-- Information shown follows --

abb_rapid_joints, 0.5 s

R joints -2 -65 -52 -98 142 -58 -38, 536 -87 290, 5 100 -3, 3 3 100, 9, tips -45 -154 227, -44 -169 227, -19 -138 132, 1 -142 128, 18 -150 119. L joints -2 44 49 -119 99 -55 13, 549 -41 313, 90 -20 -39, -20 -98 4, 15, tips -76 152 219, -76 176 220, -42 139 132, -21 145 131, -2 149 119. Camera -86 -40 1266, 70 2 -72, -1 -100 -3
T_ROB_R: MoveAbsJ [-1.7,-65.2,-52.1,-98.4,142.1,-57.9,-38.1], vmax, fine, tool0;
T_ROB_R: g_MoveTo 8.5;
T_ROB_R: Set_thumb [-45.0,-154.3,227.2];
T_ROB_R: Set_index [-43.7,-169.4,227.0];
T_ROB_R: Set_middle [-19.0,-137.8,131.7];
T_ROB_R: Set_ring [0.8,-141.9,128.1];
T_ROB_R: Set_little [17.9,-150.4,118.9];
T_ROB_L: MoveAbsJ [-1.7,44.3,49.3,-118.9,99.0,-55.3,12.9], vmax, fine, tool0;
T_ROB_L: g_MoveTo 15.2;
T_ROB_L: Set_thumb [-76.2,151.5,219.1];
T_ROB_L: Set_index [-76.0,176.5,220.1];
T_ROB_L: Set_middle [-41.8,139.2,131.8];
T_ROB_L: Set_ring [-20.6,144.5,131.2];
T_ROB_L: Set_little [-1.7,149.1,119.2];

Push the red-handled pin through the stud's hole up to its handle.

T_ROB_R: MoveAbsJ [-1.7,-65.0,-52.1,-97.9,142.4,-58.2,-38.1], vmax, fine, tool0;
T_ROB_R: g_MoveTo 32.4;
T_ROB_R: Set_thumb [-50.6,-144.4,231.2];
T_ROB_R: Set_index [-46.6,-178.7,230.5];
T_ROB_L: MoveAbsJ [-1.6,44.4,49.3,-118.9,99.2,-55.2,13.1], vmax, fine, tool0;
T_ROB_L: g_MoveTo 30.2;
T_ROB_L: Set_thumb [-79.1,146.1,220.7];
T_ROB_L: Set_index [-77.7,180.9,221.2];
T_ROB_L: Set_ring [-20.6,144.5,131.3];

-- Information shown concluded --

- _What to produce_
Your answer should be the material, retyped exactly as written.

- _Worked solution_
abb_rapid_joints, 0.5 s

R joints -2 -65 -52 -98 142 -58 -38, 536 -87 290, 5 100 -3, 3 3 100, 9, tips -45 -154 227, -44 -169 227, -19 -138 132, 1 -142 128, 18 -150 119. L joints -2 44 49 -119 99 -55 13, 549 -41 313, 90 -20 -39, -20 -98 4, 15, tips -76 152 219, -76 176 220, -42 139 132, -21 145 131, -2 149 119. Camera -86 -40 1266, 70 2 -72, -1 -100 -3
T_ROB_R: MoveAbsJ [-1.7,-65.2,-52.1,-98.4,142.1,-57.9,-38.1], vmax, fine, tool0;
T_ROB_R: g_MoveTo 8.5;
T_ROB_R: Set_thumb [-45.0,-154.3,227.2];
T_ROB_R: Set_index [-43.7,-169.4,227.0];
T_ROB_R: Set_middle [-19.0,-137.8,131.7];
T_ROB_R: Set_ring [0.8,-141.9,128.1];
T_ROB_R: Set_little [17.9,-150.4,118.9];
T_ROB_L: MoveAbsJ [-1.7,44.3,49.3,-118.9,99.0,-55.3,12.9], vmax, fine, tool0;
T_ROB_L: g_MoveTo 15.2;
T_ROB_L: Set_thumb [-76.2,151.5,219.1];
T_ROB_L: Set_index [-76.0,176.5,220.1];
T_ROB_L: Set_middle [-41.8,139.2,131.8];
T_ROB_L: Set_ring [-20.6,144.5,131.2];
T_ROB_L: Set_little [-1.7,149.1,119.2];

Push the red-handled pin through the stud's hole up to its handle.

T_ROB_R: MoveAbsJ [-1.7,-65.0,-52.1,-97.9,142.4,-58.2,-38.1], vmax, fine, tool0;
T_ROB_R: g_MoveTo 32.4;
T_ROB_R: Set_thumb [-50.6,-144.4,231.2];
T_ROB_R: Set_index [-46.6,-178.7,230.5];
T_ROB_L: MoveAbsJ [-1.6,44.4,49.3,-118.9,99.2,-55.2,13.1], vmax, fine, tool0;
T_ROB_L: g_MoveTo 30.2;
T_ROB_L: Set_thumb [-79.1,146.1,220.7];
T_ROB_L: Set_index [-77.7,180.9,221.2];
T_ROB_L: Set_ring [-20.6,144.5,131.3];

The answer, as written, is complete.